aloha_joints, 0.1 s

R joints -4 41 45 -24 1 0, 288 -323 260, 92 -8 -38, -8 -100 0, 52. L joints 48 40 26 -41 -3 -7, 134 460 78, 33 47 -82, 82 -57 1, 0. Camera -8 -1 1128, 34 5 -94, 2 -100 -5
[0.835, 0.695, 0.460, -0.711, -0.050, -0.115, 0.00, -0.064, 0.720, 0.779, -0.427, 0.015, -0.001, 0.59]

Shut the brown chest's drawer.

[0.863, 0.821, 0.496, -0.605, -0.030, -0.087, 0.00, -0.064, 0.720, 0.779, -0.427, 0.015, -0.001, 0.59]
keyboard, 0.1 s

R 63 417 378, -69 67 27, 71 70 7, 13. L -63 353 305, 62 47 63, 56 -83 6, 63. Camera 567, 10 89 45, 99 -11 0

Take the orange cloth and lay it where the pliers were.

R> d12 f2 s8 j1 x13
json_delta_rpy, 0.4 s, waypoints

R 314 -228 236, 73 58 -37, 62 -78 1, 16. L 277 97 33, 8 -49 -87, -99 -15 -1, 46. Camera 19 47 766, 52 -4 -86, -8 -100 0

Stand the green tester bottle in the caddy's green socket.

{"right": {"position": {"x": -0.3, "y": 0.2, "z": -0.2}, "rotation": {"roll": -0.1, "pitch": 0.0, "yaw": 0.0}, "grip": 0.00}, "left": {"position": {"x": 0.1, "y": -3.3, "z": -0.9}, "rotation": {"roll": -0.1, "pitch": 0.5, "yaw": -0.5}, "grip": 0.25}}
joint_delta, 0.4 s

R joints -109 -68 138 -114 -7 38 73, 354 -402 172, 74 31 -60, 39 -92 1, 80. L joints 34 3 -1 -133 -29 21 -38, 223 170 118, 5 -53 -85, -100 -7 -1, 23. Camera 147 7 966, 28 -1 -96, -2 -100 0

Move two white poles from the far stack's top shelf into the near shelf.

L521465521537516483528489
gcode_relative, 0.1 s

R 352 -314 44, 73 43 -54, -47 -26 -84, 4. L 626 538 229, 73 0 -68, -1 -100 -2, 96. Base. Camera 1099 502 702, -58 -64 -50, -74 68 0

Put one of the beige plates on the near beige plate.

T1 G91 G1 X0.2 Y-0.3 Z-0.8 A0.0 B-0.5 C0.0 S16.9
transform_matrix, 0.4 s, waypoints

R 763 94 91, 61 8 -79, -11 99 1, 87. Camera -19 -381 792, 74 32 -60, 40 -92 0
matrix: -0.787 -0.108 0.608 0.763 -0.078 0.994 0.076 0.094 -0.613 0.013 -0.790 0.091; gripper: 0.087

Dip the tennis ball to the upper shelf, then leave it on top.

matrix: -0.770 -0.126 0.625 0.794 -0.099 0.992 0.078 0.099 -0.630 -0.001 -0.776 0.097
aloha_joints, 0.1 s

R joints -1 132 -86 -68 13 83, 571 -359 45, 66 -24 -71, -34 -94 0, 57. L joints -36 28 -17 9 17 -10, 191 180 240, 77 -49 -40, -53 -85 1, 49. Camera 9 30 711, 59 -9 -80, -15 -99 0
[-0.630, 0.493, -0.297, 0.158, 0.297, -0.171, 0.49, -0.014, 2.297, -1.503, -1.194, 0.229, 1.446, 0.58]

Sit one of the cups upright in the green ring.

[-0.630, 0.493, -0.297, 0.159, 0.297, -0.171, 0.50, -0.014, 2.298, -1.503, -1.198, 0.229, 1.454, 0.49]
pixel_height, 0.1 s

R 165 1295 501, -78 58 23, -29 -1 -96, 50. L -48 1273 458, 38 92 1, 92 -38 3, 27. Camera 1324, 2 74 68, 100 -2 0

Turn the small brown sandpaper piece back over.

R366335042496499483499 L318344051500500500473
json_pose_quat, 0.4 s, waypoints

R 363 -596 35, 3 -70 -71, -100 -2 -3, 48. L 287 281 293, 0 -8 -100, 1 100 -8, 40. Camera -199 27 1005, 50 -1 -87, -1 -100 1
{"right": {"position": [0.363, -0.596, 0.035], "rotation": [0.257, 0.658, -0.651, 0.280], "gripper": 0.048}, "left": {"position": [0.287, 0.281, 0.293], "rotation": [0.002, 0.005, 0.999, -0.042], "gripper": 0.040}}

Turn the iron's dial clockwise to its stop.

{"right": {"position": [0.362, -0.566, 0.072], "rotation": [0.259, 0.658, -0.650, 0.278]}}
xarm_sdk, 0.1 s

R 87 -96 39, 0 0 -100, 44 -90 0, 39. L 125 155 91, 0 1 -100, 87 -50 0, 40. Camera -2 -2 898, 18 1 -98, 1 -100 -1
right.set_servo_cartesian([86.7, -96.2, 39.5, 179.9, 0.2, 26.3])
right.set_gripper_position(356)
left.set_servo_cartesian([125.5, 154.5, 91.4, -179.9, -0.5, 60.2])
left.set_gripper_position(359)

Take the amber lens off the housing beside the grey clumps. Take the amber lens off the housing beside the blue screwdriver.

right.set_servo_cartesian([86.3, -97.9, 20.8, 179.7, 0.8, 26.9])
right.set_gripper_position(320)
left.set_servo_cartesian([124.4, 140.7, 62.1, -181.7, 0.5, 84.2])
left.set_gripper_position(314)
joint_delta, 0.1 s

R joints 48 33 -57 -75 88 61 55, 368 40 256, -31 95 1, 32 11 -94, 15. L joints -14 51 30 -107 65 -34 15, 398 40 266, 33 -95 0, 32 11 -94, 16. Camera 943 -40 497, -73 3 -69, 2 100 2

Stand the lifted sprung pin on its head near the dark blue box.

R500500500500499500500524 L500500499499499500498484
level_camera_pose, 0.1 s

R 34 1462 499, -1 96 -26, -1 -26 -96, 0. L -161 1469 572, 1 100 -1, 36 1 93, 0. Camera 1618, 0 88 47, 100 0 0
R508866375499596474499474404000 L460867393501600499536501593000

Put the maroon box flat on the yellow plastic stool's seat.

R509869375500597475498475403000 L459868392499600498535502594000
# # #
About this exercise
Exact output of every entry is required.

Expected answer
aloha_joints, 0.1 s

R joints -4 41 45 -24 1 0, 288 -323 260, 92 -8 -38, -8 -100 0, 52. L joints 48 40 26 -41 -3 -7, 134 460 78, 33 47 -82, 82 -57 1, 0. Camera -8 -1 1128, 34 5 -94, 2 -100 -5
[0.835, 0.695, 0.460, -0.711, -0.050, -0.115, 0.00, -0.064, 0.720, 0.779, -0.427, 0.015, -0.001, 0.59]

Shut the brown chest's drawer.

[0.863, 0.821, 0.496, -0.605, -0.030, -0.087, 0.00, -0.064, 0.720, 0.779, -0.427, 0.015, -0.001, 0.59]
keyboard, 0.1 s

R 63 417 378, -69 67 27, 71 70 7, 13. L -63 353 305, 62 47 63, 56 -83 6, 63. Camera 567, 10 89 45, 99 -11 0

Take the orange cloth and lay it where the pliers were.

R> d12 f2 s8 j1 x13
json_delta_rpy, 0.4 s, waypoints

R 314 -228 236, 73 58 -37, 62 -78 1, 16. L 277 97 33, 8 -49 -87, -99 -15 -1, 46. Camera 19 47 766, 52 -4 -86, -8 -100 0

Stand the green tester bottle in the caddy's green socket.

{"right": {"position": {"x": -0.3, "y": 0.2, "z": -0.2}, "rotation": {"roll": -0.1, "pitch": 0.0, "yaw": 0.0}, "grip": 0.00}, "left": {"position": {"x": 0.1, "y": -3.3, "z": -0.9}, "rotation": {"roll": -0.1, "pitch": 0.5, "yaw": -0.5}, "grip": 0.25}}
joint_delta, 0.4 s

R joints -109 -68 138 -114 -7 38 73, 354 -402 172, 74 31 -60, 39 -92 1, 80. L joints 34 3 -1 -133 -29 21 -38, 223 170 118, 5 -53 -85, -100 -7 -1, 23. Camera 147 7 966, 28 -1 -96, -2 -100 0

Move two white poles from the far stack's top shelf into the near shelf.

L521465521537516483528489
gcode_relative, 0.1 s

R 352 -314 44, 73 43 -54, -47 -26 -84, 4. L 626 538 229, 73 0 -68, -1 -100 -2, 96. Base. Camera 1099 502 702, -58 -64 -50, -74 68 0

Put one of the beige plates on the near beige plate.

T1 G91 G1 X0.2 Y-0.3 Z-0.8 A0.0 B-0.5 C0.0 S16.9
transform_matrix, 0.4 s, waypoints

R 763 94 91, 61 8 -79, -11 99 1, 87. Camera -19 -381 792, 74 32 -60, 40 -92 0
matrix: -0.787 -0.108 0.608 0.763 -0.078 0.994 0.076 0.094 -0.613 0.013 -0.790 0.091; gripper: 0.087

Dip the tennis ball to the upper shelf, then leave it on top.

matrix: -0.770 -0.126 0.625 0.794 -0.099 0.992 0.078 0.099 -0.630 -0.001 -0.776 0.097
aloha_joints, 0.1 s

R joints -1 132 -86 -68 13 83, 571 -359 45, 66 -24 -71, -34 -94 0, 57. L joints -36 28 -17 9 17 -10, 191 180 240, 77 -49 -40, -53 -85 1, 49. Camera 9 30 711, 59 -9 -80, -15 -99 0
[-0.630, 0.493, -0.297, 0.158, 0.297, -0.171, 0.49, -0.014, 2.297, -1.503, -1.194, 0.229, 1.446, 0.58]

Sit one of the cups upright in the green ring.

[-0.630, 0.493, -0.297, 0.159, 0.297, -0.171, 0.50, -0.014, 2.298, -1.503, -1.198, 0.229, 1.454, 0.49]
pixel_height, 0.1 s

R 165 1295 501, -78 58 23, -29 -1 -96, 50. L -48 1273 458, 38 92 1, 92 -38 3, 27. Camera 1324, 2 74 68, 100 -2 0

Turn the small brown sandpaper piece back over.

R366335042496499483499 L318344051500500500473
json_pose_quat, 0.4 s, waypoints

R 363 -596 35, 3 -70 -71, -100 -2 -3, 48. L 287 281 293, 0 -8 -100, 1 100 -8, 40. Camera -199 27 1005, 50 -1 -87, -1 -100 1
{"right": {"position": [0.363, -0.596, 0.035], "rotation": [0.257, 0.658, -0.651, 0.280], "gripper": 0.048}, "left": {"position": [0.287, 0.281, 0.293], "rotation": [0.002, 0.005, 0.999, -0.042], "gripper": 0.040}}

Turn the iron's dial clockwise to its stop.

{"right": {"position": [0.362, -0.566, 0.072], "rotation": [0.259, 0.658, -0.650, 0.278]}}
xarm_sdk, 0.1 s

R 87 -96 39, 0 0 -100, 44 -90 0, 39. L 125 155 91, 0 1 -100, 87 -50 0, 40. Camera -2 -2 898, 18 1 -98, 1 -100 -1
right.set_servo_cartesian([86.7, -96.2, 39.5, 179.9, 0.2, 26.3])
right.set_gripper_position(356)
left.set_servo_cartesian([125.5, 154.5, 91.4, -179.9, -0.5, 60.2])
left.set_gripper_position(359)

Take the amber lens off the housing beside the grey clumps. Take the amber lens off the housing beside the blue screwdriver.

right.set_servo_cartesian([86.3, -97.9, 20.8, 179.7, 0.8, 26.9])
right.set_gripper_position(320)
left.set_servo_cartesian([124.4, 140.7, 62.1, -181.7, 0.5, 84.2])
left.set_gripper_position(314)
joint_delta, 0.1 s

R joints 48 33 -57 -75 88 61 55, 368 40 256, -31 95 1, 32 11 -94, 15. L joints -14 51 30 -107 65 -34 15, 398 40 266, 33 -95 0, 32 11 -94, 16. Camera 943 -40 497, -73 3 -69, 2 100 2

Stand the lifted sprung pin on its head near the dark blue box.

R500500500500499500500524 L500500499499499500498484
level_camera_pose, 0.1 s

R 34 1462 499, -1 96 -26, -1 -26 -96, 0. L -161 1469 572, 1 100 -1, 36 1 93, 0. Camera 1618, 0 88 47, 100 0 0
R508866375499596474499474404000 L460867393501600499536501593000

Put the maroon box flat on the yellow plastic stool's seat.

R509869375500597475498475403000 L459868392499600498535502594000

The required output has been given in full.